Since \frac{p}{q} is in lowest terms, p and q are mutually prime. and so are p and p+q. In order that both x and y be rational, it is necessary that both p and p+q be q-th powers of natural numbers. However, p=n^q, with q\ge 2, leads to

n^{q} < p+q < (1+n)^{q} = n^{q}+qn^{q-1}+\ldots

which is only possible when q=1. It follows that all positive rational solutions of the equation x^{y}=y^{x} are given by


x=\big(\frac{p+1}{p}\big)^{p} and y=\big(\frac{p+1}{p}\big)^{p+1},

where p is an arbitrary integer, except 0 and -1.

The behavior of the solutions as p\rightarrow \infty, is determined by the well known limit

\lim_{p\rightarrow \infty}\big(\frac{p+1}{p}\big)^{p} = \lim_{p\rightarrow \infty}\big(1+\frac{1}{p}\big)^{p}=e

and also

\lim_{p\rightarrow \infty}\big(\frac{p+1}{p}\big)^{p+1} = \lim_{p\rightarrow \infty}\big(1+\frac{1}{p}\big)^{p+1}=\lim_{p\rightarrow \infty}\big(1+\frac{1}{p}\big)^{p}\cdot \lim_{p\rightarrow \infty}\big(1+\frac{1}{p}\big)=e

A Little History

This is a famous problem going back to Goldbach and Euler, who proved that (*) are indeed the rational solutions of the equation x^{y}=y^{x}. In 1990, Marta Sved published a short paper where she proved that these are the only solutions.
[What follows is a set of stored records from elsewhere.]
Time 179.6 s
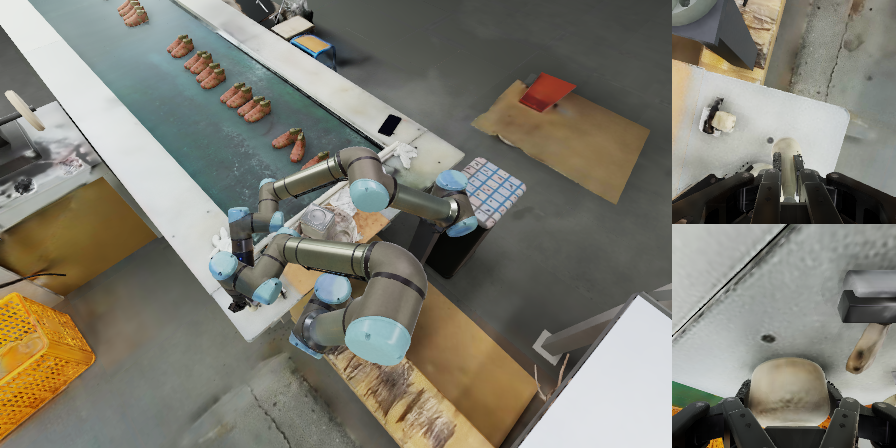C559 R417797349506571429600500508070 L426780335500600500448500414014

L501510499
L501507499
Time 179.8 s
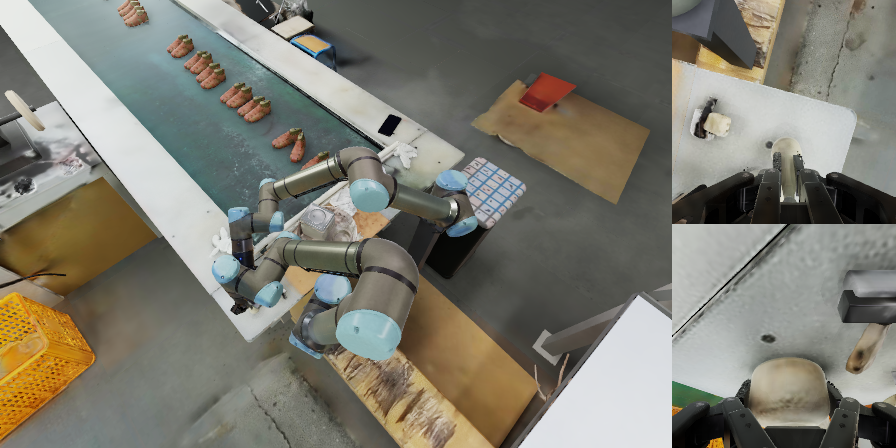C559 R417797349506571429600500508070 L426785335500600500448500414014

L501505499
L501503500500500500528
This is how Joe Roberts mentions the equation and its solutions.

Probably, unknown to either Sved or Roberts, the problem has been treated in the (Russian, 1959) Math Circles Library, where it was completely solved, albeit without a reference to either Goldbach or Euler. Naturally, neither Sved nor Roberts mention that Russian publication.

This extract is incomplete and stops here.